Even the authors of the study themselves alluded to its methodological
problems.
Another
paper published in 1999 was deemed to demolish Wakefield’s hypothesis once and
for all. Taylor and colleagues [8] identified all 498 known patients with autism
spectrum disorders (ASD) in North East London who had been born in 1979 or
later. They failed to show any sudden increase in cases of autism with the
introduction of MMR vaccine in Britain in 1988.
Wakefield
[9] pointed out that although the MMR vaccine was introduced in 1988, there was
simultaneously a ‘catch-up’ campaign, targeted at all children, whatever
their age, who presumably had not received either monovalent mumps or rubella
vaccine. This would have smoothed out the ‘jump’ in incidence associated
with the first introduction of the vaccine that was expected.
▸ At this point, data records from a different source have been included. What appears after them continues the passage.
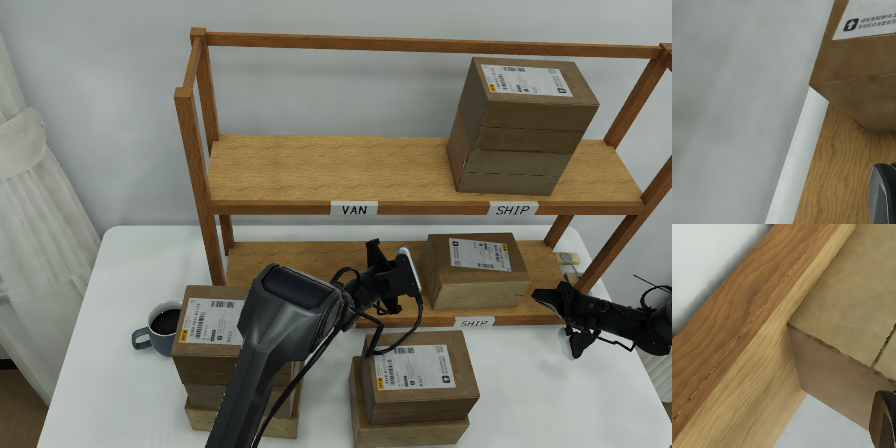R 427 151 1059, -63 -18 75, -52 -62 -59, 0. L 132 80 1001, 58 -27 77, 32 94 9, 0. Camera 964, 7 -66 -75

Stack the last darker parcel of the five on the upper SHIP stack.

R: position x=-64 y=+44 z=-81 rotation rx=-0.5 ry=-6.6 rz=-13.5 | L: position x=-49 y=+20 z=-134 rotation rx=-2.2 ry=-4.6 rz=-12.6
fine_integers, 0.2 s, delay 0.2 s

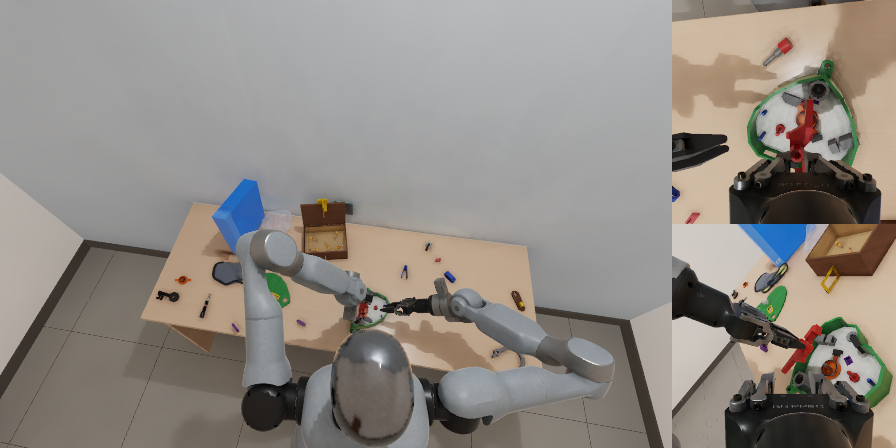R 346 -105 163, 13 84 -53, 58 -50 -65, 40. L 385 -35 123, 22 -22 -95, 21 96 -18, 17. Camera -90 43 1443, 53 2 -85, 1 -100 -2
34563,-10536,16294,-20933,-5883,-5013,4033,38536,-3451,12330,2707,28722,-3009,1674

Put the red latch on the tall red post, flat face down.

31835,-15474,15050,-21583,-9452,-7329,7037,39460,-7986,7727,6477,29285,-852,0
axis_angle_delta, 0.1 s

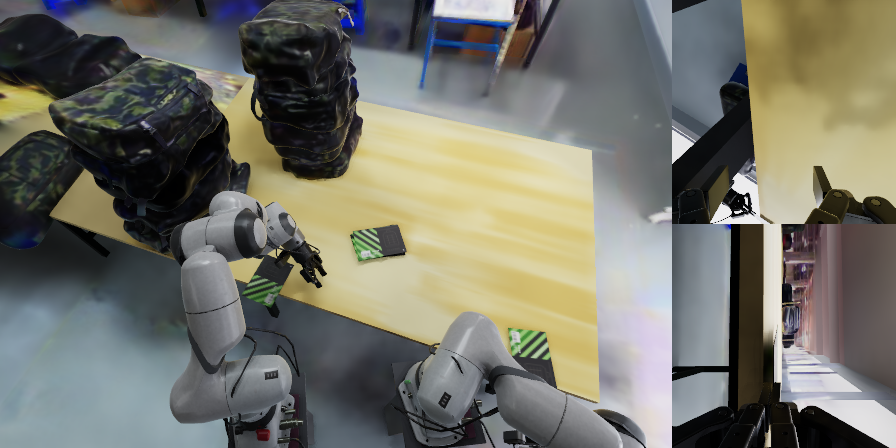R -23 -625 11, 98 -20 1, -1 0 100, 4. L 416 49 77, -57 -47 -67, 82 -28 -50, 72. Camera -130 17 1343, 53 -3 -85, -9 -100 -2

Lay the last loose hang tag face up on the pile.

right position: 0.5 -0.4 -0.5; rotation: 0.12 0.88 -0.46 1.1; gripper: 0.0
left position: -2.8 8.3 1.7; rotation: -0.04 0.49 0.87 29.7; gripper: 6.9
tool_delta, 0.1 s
Another factor
that would smooth out the ‘jump’ is the variable delay between vaccination
and the development of autism mentioned earlier.
One
obvious weakness in the analysis of Taylor and coworkers that no one has
commented on, is in fitting exponential trends to the data, which is notoriously
unreliable. And separating the data into three groups, core autism, atypical
autism and Asperger’s syndrome as Taylor and coworkers did, makes it even
worse. It is virtually impossible to distinguish between an exponential
increase that began in 1979 or in the year of vaccine introduction, 1988.
The
time-trend in the increase in autism was confirmed by researchers in the Boston
collaborative Drug Surveillance Program, Boston University School of Medicine,
based on GP records in the United Kingdom [10]. They found the incidence
of newly diagnosed autism increased sevenfold, from 0.3 per 10 000 in 1988 to
2.1 per 10 000 in 1999. (Actually, the peak value of 2.2 was reached in 1997).
In 114 boys born in 1988-1993, the risk of autism in 2-5 year old boys increased
nearly fourfold, from 8 per 10 000 in 1988 to 29 per 10 000 in 1993.